Ankle Sprains

Ankle sprains are a common risk for anyone, especially for athletes and those who exercise regularly. The ankle is a complex area joint and because of its position, it is at a great risk for injury. Sprains are the most common injury for an ankle, but there are different types of sprains and they each have different effects on the joint. Before you can effectively treat an ankle injury, you will need to know how to identify each type.

The Basics of an Ankle Sprain

Ankle injuries are often misunderstood. Many people confuse sprains and strains, but these are two very different injuries. Strains involve a teasing of the muscle or tendon while sprains are more common and they involve a tearing of the ligament as the result of a severe twist. Ligaments different from muscles or tendons in that they attach bone to bone while the others attach muscle to bone.

The ankle joint has several different ligaments that keep it in place and keep the body stable. Most of the ligaments are positioned on the outside of the ankle, but there are a few on the inside, too. The three main ones are the anterior talofibular, the posterior talofibular and the calcaneofibular ligaments.

First Degree Ankle Sprains

Ankle sprains fit into three categories. A first degree ankle sprain is the least sever of the three. The injured ankle in this situation may lose some joint stability as the result of a minor stretching of the ligament, but the injury does not last long. The person may also feel some slight pain and stiffness in the joint.

Second Degree Ankle Sprains

With a second degree sprain, the ligaments get stretched more and there is usually some slight teething that occurs, too. The ankle area swells up and there is more pain than with a first-degree sprain. The ankle joint also loses stability with this category.

Third Degree Ankle Sprains

Finally, a third degree sprain is the most serious and causes the most pain and swelling. In this case, at least one of the ligaments in the ankle joint gets completely torn. Massive pain, swelling and instability accompaniment the third degree sprain and it takes longest to recover from this one, too. Ironically, though, since one or more of the ligaments get severed, the nerve endings lose feeling in the ankle area and the extreme pain generally disappears soon after the injury occurs.

Applying Ice to Your Injury

Applying ice to an injured joint is one of the best things you can do to help it recover. It is the second step in the vital RICER method, but it provides the best relief for pain, bleeding and swelling. There are some things to remember when applying ice to an injured ankle, though. Remember these tips to enhance and enable a full recovery without causing any more problems in the process.

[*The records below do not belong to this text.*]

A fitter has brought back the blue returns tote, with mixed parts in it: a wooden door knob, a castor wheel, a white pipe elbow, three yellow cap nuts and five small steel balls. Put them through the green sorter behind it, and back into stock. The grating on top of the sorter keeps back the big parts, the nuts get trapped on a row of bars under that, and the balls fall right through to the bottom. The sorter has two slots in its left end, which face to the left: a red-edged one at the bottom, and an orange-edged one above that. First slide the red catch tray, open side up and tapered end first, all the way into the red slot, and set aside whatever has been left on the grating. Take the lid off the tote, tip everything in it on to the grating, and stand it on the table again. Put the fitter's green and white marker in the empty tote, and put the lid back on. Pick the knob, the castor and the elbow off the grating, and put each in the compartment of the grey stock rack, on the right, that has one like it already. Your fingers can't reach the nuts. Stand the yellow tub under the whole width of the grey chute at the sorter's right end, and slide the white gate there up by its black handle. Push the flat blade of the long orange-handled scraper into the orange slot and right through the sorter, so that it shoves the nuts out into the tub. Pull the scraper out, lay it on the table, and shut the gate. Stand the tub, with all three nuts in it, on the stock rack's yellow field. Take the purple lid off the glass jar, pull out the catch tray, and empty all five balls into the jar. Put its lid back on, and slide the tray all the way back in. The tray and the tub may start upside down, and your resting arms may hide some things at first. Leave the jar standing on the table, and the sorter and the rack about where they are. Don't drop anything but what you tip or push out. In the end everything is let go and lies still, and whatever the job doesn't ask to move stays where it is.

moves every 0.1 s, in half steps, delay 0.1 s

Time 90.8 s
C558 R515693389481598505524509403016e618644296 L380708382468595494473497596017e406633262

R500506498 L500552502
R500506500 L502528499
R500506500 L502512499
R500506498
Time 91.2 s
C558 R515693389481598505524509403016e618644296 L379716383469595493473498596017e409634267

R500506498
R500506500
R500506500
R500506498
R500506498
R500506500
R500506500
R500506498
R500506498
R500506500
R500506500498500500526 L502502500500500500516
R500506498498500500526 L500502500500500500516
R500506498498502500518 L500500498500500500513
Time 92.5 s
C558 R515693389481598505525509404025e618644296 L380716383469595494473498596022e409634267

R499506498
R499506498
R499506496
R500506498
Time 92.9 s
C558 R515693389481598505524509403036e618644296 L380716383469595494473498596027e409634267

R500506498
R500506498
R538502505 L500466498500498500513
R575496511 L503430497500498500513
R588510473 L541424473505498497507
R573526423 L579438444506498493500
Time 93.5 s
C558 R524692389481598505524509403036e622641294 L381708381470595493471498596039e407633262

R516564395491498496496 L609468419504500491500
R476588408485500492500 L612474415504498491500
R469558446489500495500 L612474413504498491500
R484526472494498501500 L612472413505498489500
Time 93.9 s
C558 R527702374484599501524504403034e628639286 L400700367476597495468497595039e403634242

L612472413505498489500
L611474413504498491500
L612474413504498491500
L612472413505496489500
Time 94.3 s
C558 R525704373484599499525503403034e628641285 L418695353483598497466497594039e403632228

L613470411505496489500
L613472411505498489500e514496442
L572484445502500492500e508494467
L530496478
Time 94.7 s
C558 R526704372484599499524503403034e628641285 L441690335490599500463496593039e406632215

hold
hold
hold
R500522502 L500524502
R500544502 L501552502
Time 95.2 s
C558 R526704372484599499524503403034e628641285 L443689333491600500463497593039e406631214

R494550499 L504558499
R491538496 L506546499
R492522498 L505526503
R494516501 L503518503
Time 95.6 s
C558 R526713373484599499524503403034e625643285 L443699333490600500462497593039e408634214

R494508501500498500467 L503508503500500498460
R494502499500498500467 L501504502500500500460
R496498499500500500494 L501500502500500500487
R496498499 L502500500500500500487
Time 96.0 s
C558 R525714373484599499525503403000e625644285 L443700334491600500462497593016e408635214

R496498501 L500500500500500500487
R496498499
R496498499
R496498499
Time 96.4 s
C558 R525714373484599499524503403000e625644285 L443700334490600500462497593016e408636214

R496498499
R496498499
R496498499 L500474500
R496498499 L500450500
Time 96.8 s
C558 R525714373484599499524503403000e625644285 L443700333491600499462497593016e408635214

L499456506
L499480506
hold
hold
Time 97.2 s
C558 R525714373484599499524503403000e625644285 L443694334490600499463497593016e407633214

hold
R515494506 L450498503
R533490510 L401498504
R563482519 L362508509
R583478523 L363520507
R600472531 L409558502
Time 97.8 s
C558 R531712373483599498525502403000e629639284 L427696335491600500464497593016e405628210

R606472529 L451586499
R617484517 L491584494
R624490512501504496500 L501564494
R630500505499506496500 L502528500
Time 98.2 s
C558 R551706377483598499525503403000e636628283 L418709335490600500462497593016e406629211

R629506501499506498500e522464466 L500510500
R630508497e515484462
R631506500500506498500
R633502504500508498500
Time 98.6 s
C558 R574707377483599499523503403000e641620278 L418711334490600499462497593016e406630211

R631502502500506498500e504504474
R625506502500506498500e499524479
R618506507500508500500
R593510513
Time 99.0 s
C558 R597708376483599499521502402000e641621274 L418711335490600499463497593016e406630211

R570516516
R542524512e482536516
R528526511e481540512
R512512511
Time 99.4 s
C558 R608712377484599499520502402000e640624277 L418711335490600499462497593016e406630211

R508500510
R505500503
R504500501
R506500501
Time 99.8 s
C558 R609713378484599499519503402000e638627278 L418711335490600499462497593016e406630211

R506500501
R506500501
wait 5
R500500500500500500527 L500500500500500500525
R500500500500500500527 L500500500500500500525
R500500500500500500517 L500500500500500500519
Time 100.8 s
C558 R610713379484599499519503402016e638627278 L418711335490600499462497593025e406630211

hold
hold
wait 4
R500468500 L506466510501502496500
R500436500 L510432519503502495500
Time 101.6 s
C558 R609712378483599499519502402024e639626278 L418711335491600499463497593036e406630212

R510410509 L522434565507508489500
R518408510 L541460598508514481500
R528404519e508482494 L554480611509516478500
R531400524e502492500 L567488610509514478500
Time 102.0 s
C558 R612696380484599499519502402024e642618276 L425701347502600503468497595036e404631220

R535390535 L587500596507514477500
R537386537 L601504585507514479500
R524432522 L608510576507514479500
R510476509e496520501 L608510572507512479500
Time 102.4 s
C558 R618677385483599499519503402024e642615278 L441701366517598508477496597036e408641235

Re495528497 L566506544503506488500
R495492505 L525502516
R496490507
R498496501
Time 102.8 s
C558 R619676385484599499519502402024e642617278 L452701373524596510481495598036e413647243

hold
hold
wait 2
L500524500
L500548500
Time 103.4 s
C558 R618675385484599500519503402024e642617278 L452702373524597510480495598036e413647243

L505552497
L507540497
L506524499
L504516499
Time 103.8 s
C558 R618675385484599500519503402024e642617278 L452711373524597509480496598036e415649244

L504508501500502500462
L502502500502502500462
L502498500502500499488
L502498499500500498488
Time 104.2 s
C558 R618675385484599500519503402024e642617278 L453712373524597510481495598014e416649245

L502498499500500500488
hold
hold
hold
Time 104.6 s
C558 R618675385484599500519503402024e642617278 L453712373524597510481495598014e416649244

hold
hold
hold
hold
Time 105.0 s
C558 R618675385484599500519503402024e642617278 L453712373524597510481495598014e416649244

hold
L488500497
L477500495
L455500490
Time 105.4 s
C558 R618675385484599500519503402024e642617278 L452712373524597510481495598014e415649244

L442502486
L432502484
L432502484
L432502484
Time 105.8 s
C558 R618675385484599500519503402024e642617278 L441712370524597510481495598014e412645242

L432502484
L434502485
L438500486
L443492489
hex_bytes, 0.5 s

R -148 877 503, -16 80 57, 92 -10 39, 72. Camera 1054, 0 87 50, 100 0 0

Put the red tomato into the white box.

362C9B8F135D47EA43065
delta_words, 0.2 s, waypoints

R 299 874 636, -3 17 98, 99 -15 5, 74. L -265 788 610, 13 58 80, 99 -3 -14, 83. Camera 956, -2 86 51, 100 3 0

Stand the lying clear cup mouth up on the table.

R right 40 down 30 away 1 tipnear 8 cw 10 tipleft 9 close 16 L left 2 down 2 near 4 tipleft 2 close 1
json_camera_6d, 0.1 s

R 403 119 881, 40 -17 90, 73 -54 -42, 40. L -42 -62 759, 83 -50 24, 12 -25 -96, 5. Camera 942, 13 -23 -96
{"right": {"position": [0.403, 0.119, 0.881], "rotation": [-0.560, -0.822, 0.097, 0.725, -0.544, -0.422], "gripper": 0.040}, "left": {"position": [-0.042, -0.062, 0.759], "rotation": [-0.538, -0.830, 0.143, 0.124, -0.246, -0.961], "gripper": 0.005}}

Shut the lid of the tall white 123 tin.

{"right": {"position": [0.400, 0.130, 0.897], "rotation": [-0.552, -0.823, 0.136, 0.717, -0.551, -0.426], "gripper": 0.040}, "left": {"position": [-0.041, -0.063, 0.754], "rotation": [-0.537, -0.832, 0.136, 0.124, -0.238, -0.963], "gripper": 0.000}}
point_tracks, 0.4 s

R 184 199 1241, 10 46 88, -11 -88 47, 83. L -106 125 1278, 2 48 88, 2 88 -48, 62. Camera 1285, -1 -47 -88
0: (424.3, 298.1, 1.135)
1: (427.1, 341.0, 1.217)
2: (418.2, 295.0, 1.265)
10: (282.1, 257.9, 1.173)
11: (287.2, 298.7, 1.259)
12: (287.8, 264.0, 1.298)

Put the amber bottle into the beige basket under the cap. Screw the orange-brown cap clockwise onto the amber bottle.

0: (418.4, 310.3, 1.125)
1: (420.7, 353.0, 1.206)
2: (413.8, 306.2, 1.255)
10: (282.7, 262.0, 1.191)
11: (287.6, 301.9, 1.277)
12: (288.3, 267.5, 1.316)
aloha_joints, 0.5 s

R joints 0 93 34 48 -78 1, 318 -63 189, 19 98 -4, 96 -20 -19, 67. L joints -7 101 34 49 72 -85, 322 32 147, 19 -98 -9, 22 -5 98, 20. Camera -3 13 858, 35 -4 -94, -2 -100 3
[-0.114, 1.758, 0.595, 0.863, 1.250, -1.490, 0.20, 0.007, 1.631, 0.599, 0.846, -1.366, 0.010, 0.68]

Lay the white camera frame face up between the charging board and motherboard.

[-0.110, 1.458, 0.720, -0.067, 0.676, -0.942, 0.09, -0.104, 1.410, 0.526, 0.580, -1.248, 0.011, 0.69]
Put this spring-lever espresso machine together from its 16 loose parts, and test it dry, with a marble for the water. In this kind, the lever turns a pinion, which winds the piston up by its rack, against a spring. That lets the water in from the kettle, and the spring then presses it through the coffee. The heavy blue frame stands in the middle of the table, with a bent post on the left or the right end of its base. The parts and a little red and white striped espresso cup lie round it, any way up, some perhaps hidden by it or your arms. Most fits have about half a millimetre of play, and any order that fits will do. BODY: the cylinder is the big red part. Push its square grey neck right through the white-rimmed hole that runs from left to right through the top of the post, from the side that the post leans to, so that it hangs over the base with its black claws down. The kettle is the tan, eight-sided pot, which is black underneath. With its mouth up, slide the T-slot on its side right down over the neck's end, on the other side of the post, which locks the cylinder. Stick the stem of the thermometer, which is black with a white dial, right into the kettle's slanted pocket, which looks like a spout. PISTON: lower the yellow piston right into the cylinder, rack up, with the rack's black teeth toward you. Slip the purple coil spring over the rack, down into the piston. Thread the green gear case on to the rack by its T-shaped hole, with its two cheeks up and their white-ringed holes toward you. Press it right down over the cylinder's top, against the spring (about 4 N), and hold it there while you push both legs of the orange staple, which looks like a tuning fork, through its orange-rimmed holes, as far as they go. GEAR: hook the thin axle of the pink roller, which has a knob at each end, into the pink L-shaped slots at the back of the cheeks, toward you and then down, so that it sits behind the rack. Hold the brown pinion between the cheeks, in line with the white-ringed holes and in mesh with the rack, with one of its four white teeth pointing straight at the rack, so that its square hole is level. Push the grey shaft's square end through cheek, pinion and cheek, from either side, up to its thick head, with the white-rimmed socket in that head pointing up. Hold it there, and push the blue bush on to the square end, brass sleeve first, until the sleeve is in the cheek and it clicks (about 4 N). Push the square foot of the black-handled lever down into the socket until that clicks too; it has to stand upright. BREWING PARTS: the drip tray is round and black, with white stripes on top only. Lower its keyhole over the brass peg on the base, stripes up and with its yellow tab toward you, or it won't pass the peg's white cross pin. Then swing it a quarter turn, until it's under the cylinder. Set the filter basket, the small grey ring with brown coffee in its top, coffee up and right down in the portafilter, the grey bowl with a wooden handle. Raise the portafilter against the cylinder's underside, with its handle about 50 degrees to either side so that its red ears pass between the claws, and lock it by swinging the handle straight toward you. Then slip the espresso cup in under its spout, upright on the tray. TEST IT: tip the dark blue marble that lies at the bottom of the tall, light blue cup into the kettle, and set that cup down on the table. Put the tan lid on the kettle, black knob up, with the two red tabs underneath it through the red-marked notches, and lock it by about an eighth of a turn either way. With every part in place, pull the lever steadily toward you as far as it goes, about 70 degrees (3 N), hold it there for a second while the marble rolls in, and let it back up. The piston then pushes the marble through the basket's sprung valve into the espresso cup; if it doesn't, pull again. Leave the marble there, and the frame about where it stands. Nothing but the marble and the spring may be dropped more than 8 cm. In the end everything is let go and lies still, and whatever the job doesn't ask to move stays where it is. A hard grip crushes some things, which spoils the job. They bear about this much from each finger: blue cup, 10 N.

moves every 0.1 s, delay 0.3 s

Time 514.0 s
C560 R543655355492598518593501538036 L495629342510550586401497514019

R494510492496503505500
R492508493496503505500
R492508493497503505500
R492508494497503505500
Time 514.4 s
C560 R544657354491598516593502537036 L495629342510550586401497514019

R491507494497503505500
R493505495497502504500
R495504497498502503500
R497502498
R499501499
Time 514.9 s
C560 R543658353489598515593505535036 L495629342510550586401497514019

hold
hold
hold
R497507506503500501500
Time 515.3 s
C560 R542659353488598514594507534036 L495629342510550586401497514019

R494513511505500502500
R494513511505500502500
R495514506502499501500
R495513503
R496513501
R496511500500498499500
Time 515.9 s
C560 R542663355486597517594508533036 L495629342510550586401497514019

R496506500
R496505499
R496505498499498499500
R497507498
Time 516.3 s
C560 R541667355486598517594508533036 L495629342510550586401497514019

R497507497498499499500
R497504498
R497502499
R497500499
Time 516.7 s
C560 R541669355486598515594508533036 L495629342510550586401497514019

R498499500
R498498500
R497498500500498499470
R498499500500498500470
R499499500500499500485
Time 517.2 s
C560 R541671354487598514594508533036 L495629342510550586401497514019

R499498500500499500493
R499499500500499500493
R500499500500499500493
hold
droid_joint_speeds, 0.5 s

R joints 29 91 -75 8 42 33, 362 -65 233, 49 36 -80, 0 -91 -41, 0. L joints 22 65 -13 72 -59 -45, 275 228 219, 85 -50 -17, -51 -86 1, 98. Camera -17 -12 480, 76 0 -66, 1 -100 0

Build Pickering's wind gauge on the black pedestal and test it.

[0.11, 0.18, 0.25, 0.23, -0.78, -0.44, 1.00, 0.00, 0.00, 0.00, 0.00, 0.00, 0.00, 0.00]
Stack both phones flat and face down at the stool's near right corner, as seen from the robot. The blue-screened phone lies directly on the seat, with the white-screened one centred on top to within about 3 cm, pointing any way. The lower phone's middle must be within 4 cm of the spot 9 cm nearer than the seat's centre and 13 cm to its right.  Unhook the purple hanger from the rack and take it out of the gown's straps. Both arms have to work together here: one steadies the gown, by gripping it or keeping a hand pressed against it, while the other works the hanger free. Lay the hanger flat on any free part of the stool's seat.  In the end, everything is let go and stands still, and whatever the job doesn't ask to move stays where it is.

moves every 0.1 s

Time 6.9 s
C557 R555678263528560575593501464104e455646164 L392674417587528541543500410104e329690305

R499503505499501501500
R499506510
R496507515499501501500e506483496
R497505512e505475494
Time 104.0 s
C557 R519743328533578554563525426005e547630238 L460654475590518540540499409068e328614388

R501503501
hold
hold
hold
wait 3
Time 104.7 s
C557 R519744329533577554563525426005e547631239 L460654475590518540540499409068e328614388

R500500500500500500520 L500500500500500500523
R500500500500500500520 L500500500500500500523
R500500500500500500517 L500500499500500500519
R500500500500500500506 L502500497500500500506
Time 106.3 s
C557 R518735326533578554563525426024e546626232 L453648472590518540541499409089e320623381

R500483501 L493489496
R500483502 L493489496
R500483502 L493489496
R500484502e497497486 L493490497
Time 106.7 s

  • Apply the ice to the injured ankle as soon as possible after it happens. Rest your ankle on a pillow or an elevated area before applying the ice.
  • Crushed ice in a plastic bag works best on an injured ankle. It conforms to the area and it rests there without you needing to hold it. Other forms of ice, such as ice cubes, cold packs, frozen vegetables and others can also be used in a pinch, but crushed ice is ideal.
  • Do not apply the ice directly to the skin. You could damage your skin with ice burns or other types of damage. Wrap it in a damp towel first to provide a barrier between your skin and the ice.
  • Apply ice to the injured ankle for about 20 minutes every two hours. Do this for the first few days. If you are sensitive to cold, you can decrease the amount of time you apply ice to your skin. Elderly people, children and people with circulatory problems are also sensitive to ice, so keep this in mind if you are helping them recover from an ankle injury.
  • Use your own jurisdiction when applying ice to your own ankle. If you can tolerate the cold, leave the ice on for as long as you can stand it. Athletes typically leave the ice on injured ankles and joints much longer than 20 minutes. On the other hand, if the ice causes extreme pain, leave it on the injured ankle for only a few minutes at a time. A few minutes are better than not applying the ice at all.
  • Do not rotate ice and heat. Heat can slow the healing process and even cause more damage.

Do not overlook the importance of ice in the recovery process for an injured ankle. It is a vital part for a full rehabilitation. Following these ice-related procedures is the best way to take care of a sprained ankle or any other joint injury.

Once a sprained ankle has healed, there will usually be some bruising and ruptured blood vessels that still remain for a while. Stretching and warm up exercises lessen the risk of a sprained ankle, but the injury can still occur as the result of accidents or simple carelessness. If an ankle injury occurs, seek professional help immediately to reduce the risk of damage and long-term effects.